The Lyrics Repetition Analyzer
I have just returned from a two week vacation, which contained a sizeable amount of road tripping. And with every great road trip comes great tunes!
One of the albums I was excited to be listening to was The Arcade Fire's newest release, called Everything Now. It has received some mixed, but I try to keep an open mind.
Upon first listen I actually really liked the album (and will listen many more times), but something stuck out to me. It seemed like several of their songs were just the same couple of words repeated for the whole track. The instrumentals were great, but the lyrics seemed like an after thought in a few songs.
Now "same couple of words repeated" is actually a pretty decent description of song lyrics in general. So I was curious if this was an accurate observation, or just my perception being critically biased in light of reviews.
"I should pull the lyrics of the album, do some word counting, and compare to past albums" I proclaimed. My passenger reacted with mild to light enthusiasm.
As the idea matured, I decided word counting is not the best metric. Repeating the same few words throughout an album is not a problem if their order is varying. So instead I looked at groupings of words, counting duplicate pairs, triplets, and quadruplets of word groupings.
Here is what I got:
In the figure above, you can see the duplicate rate of pairs, triples, and quadruplets as a percentage of all words. As expected, Everything Now had a higher rate in all cases. Furthermore, it also had a higher relative rate of triplets and quadruplets than the other albums (green and blue bars were closer to the red bar height).
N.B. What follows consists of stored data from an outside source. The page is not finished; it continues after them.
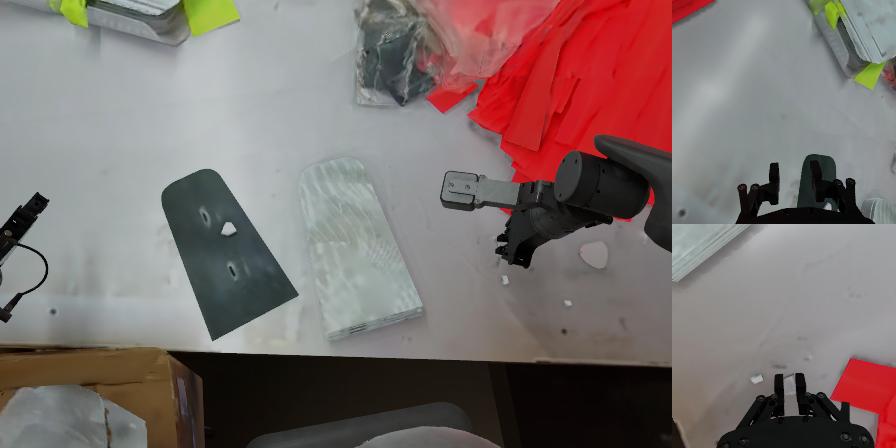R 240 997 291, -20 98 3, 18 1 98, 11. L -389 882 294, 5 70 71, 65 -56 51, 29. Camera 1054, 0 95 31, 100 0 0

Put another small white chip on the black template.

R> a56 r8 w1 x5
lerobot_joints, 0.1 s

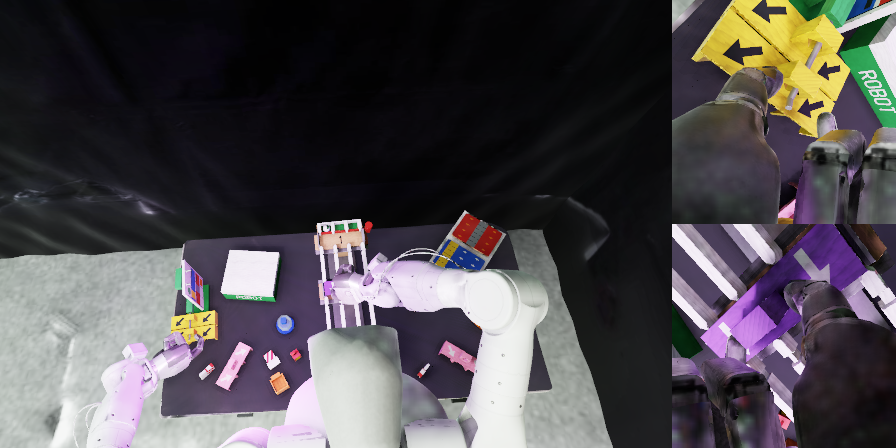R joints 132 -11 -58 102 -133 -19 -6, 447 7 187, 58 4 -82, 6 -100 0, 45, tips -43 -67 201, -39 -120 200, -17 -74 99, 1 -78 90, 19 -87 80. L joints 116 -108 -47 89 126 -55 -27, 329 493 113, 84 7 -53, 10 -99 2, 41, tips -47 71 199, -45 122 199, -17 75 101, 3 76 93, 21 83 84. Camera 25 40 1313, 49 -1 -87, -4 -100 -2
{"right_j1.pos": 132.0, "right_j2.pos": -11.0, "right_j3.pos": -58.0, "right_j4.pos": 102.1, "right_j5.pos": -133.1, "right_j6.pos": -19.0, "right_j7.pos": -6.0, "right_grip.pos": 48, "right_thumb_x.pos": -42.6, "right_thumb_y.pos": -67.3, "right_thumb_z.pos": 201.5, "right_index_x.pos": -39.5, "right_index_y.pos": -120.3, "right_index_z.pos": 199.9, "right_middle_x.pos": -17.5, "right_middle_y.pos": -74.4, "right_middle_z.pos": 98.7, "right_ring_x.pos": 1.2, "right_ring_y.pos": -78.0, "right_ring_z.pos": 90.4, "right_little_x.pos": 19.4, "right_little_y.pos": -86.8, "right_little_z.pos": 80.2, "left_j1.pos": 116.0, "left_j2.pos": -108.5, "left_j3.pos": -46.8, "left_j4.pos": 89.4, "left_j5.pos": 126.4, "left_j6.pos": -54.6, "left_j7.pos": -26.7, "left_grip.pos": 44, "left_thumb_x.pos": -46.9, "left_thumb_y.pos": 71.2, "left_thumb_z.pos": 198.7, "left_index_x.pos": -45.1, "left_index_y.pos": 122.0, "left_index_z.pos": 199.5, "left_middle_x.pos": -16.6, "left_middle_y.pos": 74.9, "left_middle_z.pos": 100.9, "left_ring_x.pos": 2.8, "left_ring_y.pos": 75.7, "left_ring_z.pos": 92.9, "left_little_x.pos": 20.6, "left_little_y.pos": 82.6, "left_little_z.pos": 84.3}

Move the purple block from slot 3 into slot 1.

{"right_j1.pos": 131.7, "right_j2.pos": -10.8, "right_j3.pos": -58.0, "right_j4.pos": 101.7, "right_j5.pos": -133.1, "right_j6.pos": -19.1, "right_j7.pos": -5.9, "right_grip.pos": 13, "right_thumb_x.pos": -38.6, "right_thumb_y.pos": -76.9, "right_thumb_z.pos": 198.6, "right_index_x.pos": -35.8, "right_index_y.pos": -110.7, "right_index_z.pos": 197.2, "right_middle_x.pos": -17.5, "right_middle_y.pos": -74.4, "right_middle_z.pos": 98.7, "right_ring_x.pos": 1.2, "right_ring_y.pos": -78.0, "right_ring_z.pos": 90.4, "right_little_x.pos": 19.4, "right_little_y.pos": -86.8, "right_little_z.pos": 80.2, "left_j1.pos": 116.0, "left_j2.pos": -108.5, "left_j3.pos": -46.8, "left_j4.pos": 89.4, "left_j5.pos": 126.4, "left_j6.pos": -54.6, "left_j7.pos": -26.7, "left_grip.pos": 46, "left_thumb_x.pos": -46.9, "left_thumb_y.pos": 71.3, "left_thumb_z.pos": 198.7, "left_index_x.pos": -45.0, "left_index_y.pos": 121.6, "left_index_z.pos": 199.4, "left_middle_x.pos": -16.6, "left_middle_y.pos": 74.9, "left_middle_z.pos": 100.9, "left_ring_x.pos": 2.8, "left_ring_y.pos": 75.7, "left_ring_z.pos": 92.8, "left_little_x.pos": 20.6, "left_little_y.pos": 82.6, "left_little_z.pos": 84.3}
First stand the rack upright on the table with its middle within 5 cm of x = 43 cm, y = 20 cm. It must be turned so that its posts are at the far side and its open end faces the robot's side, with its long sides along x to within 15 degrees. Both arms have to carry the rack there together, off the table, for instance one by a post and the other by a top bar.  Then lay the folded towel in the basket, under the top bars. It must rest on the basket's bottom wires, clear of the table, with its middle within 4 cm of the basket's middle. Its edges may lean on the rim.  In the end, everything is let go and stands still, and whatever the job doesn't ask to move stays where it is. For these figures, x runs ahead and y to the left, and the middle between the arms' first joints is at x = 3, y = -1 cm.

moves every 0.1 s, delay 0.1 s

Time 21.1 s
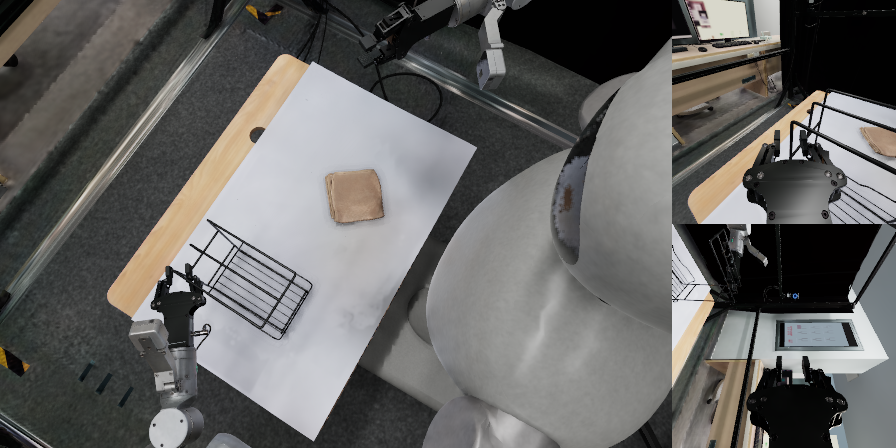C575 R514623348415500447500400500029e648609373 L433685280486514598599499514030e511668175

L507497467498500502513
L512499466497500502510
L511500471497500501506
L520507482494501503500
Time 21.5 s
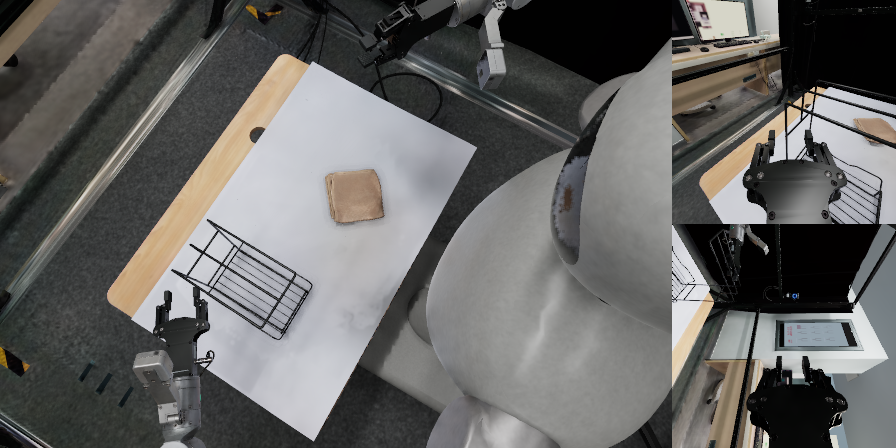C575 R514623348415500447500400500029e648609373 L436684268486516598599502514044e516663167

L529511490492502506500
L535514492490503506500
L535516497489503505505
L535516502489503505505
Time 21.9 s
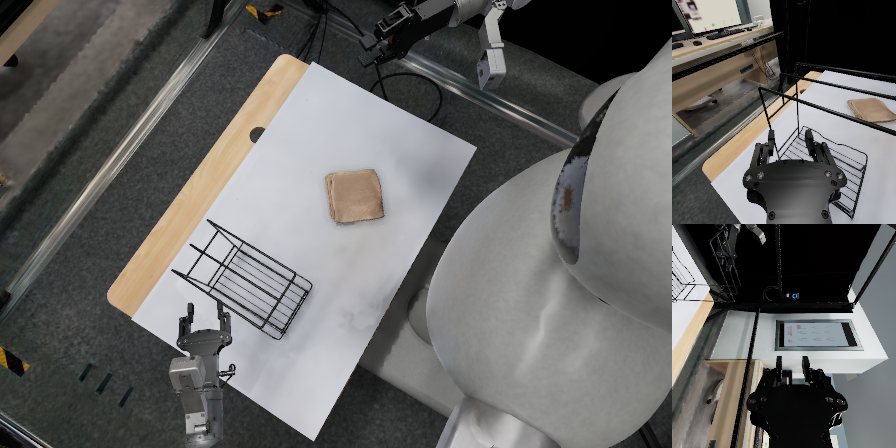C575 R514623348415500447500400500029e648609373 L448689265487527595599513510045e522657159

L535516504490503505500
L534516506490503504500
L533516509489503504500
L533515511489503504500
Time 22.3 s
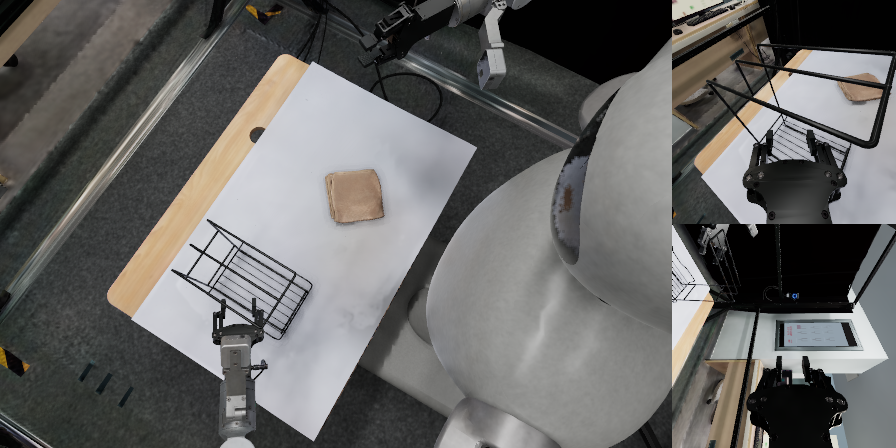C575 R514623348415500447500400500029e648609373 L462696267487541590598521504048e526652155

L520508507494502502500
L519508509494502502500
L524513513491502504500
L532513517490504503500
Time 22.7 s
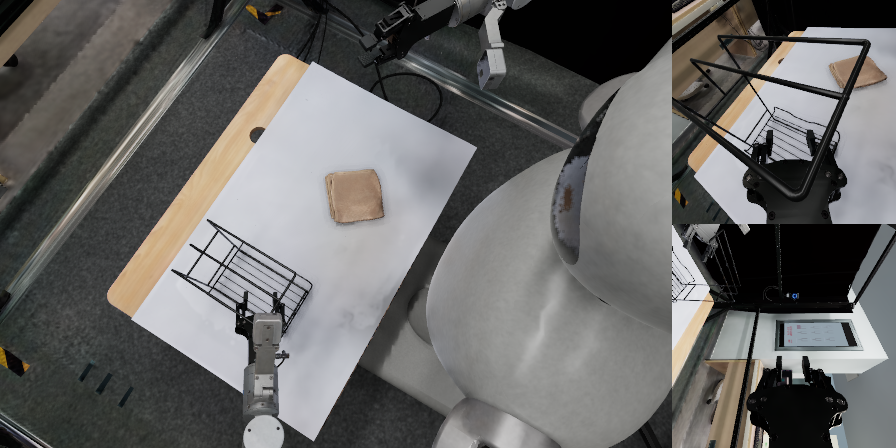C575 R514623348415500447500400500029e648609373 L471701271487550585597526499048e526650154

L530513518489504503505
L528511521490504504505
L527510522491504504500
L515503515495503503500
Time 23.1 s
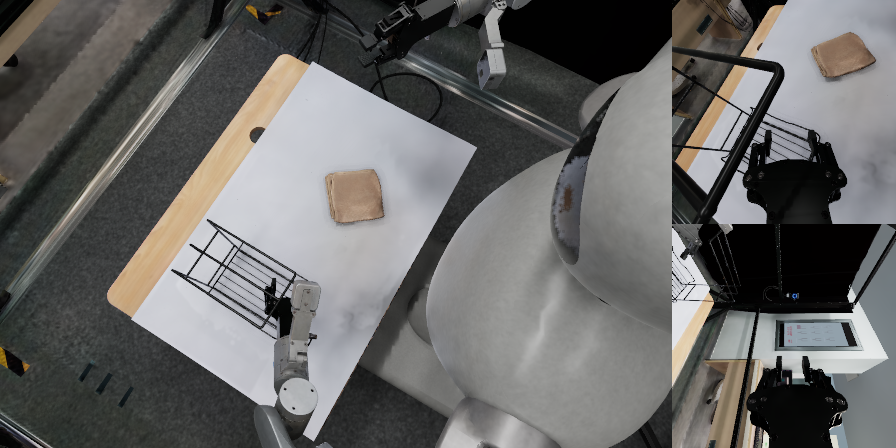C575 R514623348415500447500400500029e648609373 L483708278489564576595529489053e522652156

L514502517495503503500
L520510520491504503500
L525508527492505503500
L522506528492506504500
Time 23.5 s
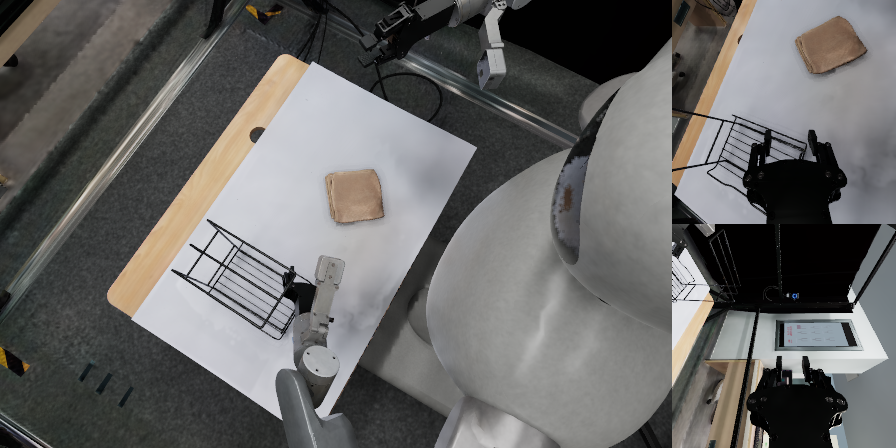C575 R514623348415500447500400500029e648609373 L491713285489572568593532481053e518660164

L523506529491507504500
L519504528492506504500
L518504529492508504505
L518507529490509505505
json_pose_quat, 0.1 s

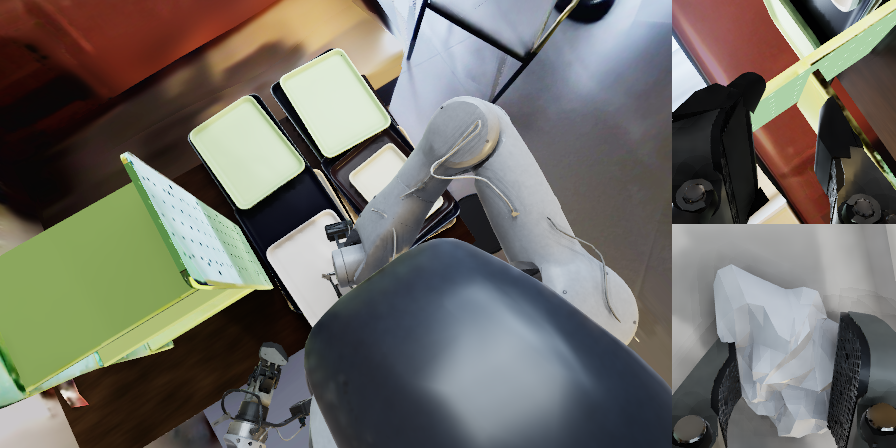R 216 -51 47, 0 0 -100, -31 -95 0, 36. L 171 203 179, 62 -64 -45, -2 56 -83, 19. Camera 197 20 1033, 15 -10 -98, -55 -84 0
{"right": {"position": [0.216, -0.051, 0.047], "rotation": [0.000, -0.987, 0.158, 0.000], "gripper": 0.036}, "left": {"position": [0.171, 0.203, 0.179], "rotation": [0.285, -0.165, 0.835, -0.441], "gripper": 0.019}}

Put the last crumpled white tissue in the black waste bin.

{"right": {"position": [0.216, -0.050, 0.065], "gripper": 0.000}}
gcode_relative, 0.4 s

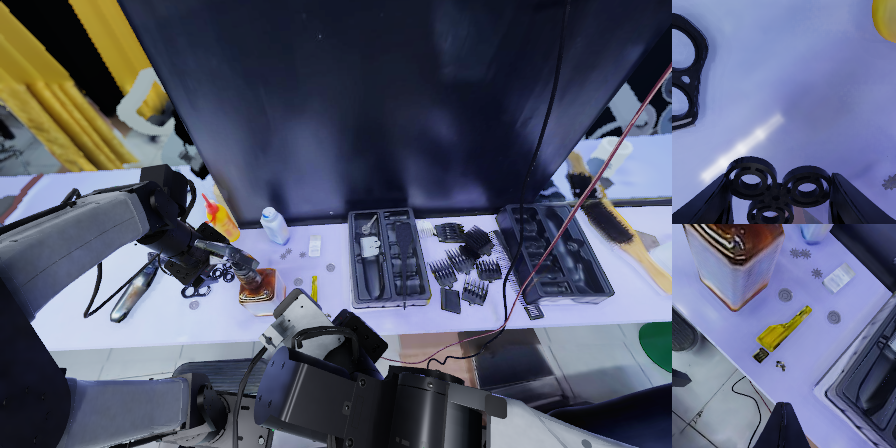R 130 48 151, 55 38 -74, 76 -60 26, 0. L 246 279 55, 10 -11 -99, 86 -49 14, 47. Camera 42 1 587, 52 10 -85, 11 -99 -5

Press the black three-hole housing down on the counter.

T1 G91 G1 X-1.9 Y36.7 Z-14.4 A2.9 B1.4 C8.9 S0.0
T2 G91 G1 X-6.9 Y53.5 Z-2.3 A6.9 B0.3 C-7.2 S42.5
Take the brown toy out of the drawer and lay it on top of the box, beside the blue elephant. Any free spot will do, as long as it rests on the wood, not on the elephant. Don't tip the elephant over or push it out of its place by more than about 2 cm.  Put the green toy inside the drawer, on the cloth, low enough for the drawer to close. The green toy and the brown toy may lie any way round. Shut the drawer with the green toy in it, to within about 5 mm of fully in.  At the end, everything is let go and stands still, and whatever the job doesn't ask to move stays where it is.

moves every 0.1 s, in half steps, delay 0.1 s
So this gives me peace of mind knowing in fact they were repeating themselves more, and I wasn't just influenced by the reviews.
Beyond The Arcade Fire
Throwing this graph together would have been a pretty easy task if I assembled all the data by hand, generate some numbers, and used a tool like google docs or excel to plot the graph. That would require a lot of work for each new artist though, and my burgeoning career as a music critic requires efficiency.
So I decided to automate the whole process by artist. This was done using a python script that will take a musician's name, pull all their available lyrics using the Genius API / web scraping (based on this Bigish Data post), gather statistics for each album using the Natural Language Tool Kit, and plot a bar graph using matplotlib.
This allowed me to look into several more bands, trying to spot trends and worst offenders. Here are a few more.
From these graphs we can see that Daft Punk repeats themselves a lot (as expected), that T Swift's most repetitious album by a long shot was 1989, and that The Beatles have a large variation.
Try it yourself
If you'd like to run this script yourself to track down albums, or modify it to count something, the first step is to register with Genius to get an access token by following this link.
Click the "Generate Access Token" button. Copy the client id, client secret, and access token to a text file for future use.
Now you need to make sure you have the following python modules installed:
nltk, counter, requests, matplotlib, BeautifulSoup (bs4), and counter.
These can been installed by running the following commands with python version 3.x:
$> python -m pip install requests
$> python -m pip install bs4
$> python -m pip install matplotlib
$> python -m pip install counter
nltk (extra step):
$> python -m pip install -U nltk
$> python -m textblob.download_corpora
Copy the Scripts
Once the dependencies on your system are in place, you need to grab two python files and put them in the same directory.
File 1: album_counter.py
File 2: plot_albums.py
In album_counter.py, edit the top 3 lines to contain your client id, client secret, and access token for the Genius API.
Run the Script
With these changes made, you should be properly authorized to run the script and generate artist info. This is done as follows (from the directory of the python files):
$> python album_counter.py "Arcade Fire"
This will run for a minute or two, printing out each album as it gets scraped. When the script completes, there will be a file called "Arcade Fire.png" and "Arcade Fire.csv" in your running directory. This is the graph output, and a csv file incase you would like to modify the visualization process yourself.